Utah Anti-Gay Protesters Hate the Sinner

Timothy Kincaid

February 12th, 2009

Anti-gay activists in Utah were outraged that their Governor, Republican Jon Huntsman Jr., supported – at least in principle – gay citizens and couples having rights up to and including civil unions.

This is hardly new. Plenty of conservatives have objections to equality based on their fears about what this might mean to them. Any time an issue relating to gay rights arises, ministers worry about being jailed, parents about children being exposed to the insideous homosexual agenda, and protectors of marriage fear that allowing folks to care for each other may lead to the end of Western Civilization.

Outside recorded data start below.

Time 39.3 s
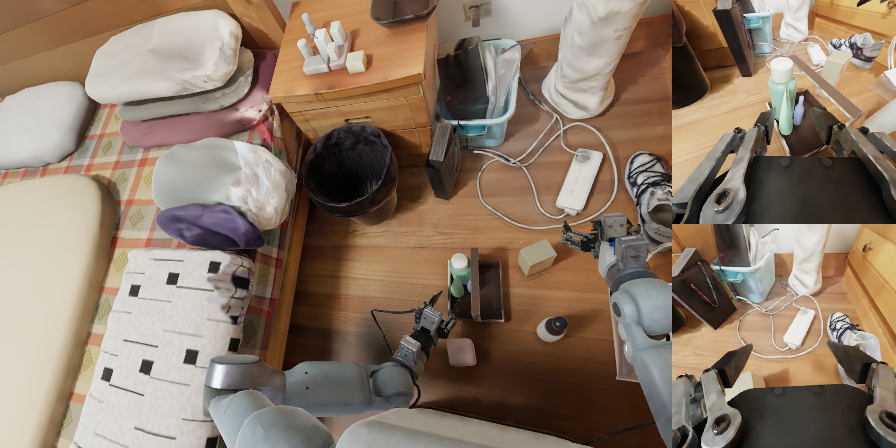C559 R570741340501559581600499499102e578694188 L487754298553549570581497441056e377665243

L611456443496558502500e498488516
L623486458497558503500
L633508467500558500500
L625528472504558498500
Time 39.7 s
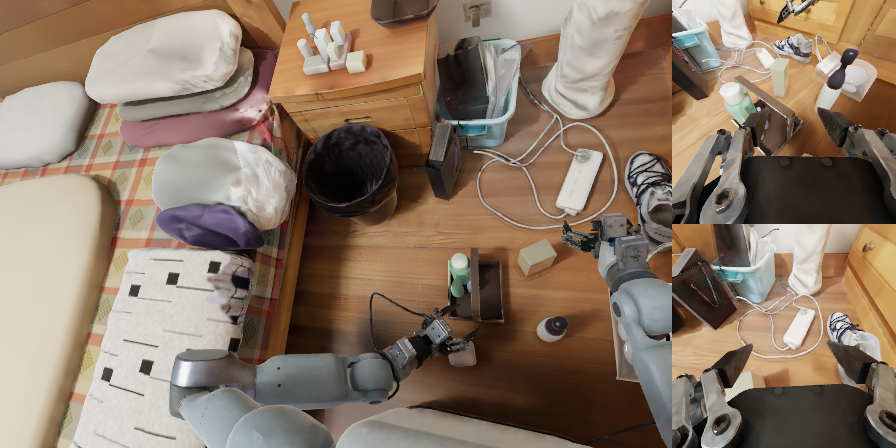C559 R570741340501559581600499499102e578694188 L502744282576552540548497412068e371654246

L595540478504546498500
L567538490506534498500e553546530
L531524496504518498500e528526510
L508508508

Well the Utah anti-gays have given up on those fears, or pretenses of those fears. They are letting their true lights shine. (SL Trib)

Several protesters wore T-shirts that read “homosexuals are anti-species.”

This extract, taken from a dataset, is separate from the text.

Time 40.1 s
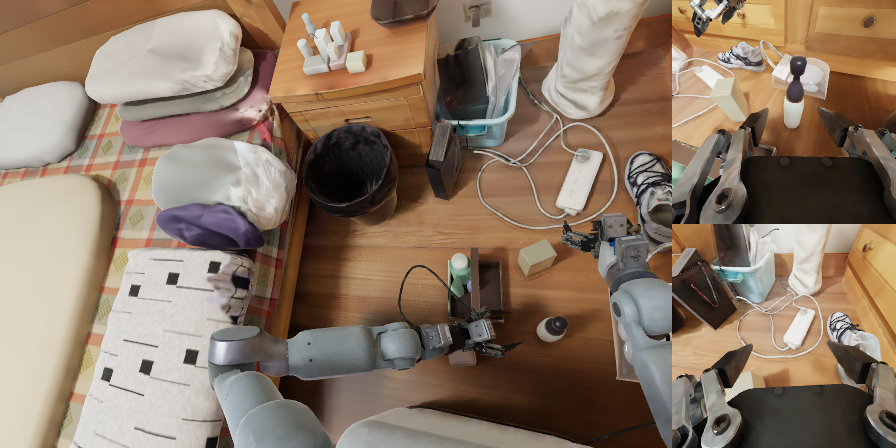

The reason gay people should not have anti-discrimination jobs protection? Because they are anti-species. The reason a dependant partner should be barred from wrongful death lawsuits: anti-species, of course. And why a couple can’t make medical decisions for each other? Surely you know; it’s because they’re anti-species.

I give no credence to the nonsensical fear-based “defense” arguments. But I do acknowledge that not all of them come from a place of malice or contempt.

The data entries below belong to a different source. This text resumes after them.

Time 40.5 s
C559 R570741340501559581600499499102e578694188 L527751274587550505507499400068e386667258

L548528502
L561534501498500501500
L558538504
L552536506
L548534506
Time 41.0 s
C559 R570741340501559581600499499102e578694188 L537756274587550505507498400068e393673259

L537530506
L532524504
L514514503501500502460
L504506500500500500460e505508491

But “Homosexuals are Anti-Species”… yeah, that one is just bald-faced bigotry and unbridled hatred.

David C.

February 12th, 2009

In the words of The New Yorker magazine:

Like a polluted swamp, anti-gay bigotry is likely to get thicker and more toxic as it dries up.

I think the individuals that present themselves and their beliefs with this kind message are in the process of self-destruction. At least, I hope that is the case.


February 12th, 2009

Even if someone gay found a cure for cancer or even if a gay let someone merge into his/her lane of traffic…gays will be vilified, will be bashed, will be discriminated and will always be a scourge.

I may be wrong. I certainly hope I am not, though. But those people wearing those t-shirts with the anti-species phrase are not likely Mormon. That kind of demonstration, wearing those t-shirts, and the anti-gay placards I saw in the news would not be the sort of thing a Mormon generally would do. Key word here: Generally.

This looks more like some rabid reaction from some loony fringe group.

The 23+ Senators, who stood at their We-Are-Disappointed-In-Our-Gov press conference yesterday, use other insidious tactics: Secret meetings and political ploys in an attempt to make the gay issues just go away.

I’m more incensed when someone at the press conference said they’re not anti-gay. Oh really? I would hate to be duck hunting with one of them.

Matt Algren

February 12th, 2009

According to the caption on one of the article’s photos, the “Anti-Species” group calls itself “America Forever”. They have a website at americaforever.com. Watch the first video if you dare!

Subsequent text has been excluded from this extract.